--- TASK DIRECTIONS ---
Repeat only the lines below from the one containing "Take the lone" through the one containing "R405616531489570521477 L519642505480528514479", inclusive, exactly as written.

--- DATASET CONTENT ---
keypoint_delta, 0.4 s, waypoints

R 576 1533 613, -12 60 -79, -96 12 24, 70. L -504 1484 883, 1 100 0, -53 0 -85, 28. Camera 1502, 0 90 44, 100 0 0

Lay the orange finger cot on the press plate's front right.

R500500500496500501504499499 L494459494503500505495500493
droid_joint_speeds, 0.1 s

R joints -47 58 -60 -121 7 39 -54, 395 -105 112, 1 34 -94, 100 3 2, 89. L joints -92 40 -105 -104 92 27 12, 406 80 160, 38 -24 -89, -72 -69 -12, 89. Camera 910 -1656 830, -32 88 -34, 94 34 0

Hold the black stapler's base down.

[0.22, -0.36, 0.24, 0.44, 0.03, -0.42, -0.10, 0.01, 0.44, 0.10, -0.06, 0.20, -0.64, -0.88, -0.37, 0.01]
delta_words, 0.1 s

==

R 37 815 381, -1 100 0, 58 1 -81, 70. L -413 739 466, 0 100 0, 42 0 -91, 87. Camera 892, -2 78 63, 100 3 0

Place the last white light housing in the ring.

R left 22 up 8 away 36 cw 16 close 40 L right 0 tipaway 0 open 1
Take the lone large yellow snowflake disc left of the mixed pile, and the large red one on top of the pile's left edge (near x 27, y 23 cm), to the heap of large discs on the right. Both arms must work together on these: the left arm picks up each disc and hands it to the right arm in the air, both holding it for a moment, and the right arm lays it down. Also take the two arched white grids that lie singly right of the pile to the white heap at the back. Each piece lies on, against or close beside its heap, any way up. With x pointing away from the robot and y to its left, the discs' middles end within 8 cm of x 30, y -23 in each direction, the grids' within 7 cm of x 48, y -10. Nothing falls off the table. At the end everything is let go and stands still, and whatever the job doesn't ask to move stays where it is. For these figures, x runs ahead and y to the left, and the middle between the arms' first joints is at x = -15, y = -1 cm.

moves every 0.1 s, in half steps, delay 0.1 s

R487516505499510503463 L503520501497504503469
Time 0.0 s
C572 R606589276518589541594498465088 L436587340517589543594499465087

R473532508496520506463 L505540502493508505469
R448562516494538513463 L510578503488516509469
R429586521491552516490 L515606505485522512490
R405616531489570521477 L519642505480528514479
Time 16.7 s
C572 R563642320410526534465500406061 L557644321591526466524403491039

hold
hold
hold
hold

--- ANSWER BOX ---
Take the lone large yellow snowflake disc left of the mixed pile, and the large red one on top of the pile's left edge (near x 27, y 23 cm), to the heap of large discs on the right. Both arms must work together on these: the left arm picks up each disc and hands it to the right arm in the air, both holding it for a moment, and the right arm lays it down. Also take the two arched white grids that lie singly right of the pile to the white heap at the back. Each piece lies on, against or close beside its heap, any way up. With x pointing away from the robot and y to its left, the discs' middles end within 8 cm of x 30, y -23 in each direction, the grids' within 7 cm of x 48, y -10. Nothing falls off the table. At the end everything is let go and stands still, and whatever the job doesn't ask to move stays where it is. For these figures, x runs ahead and y to the left, and the middle between the arms' first joints is at x = -15, y = -1 cm.

moves every 0.1 s, in half steps, delay 0.1 s

R487516505499510503463 L503520501497504503469
Time 0.0 s
C572 R606589276518589541594498465088 L436587340517589543594499465087

R473532508496520506463 L505540502493508505469
R448562516494538513463 L510578503488516509469
R429586521491552516490 L515606505485522512490
R405616531489570521477 L519642505480528514479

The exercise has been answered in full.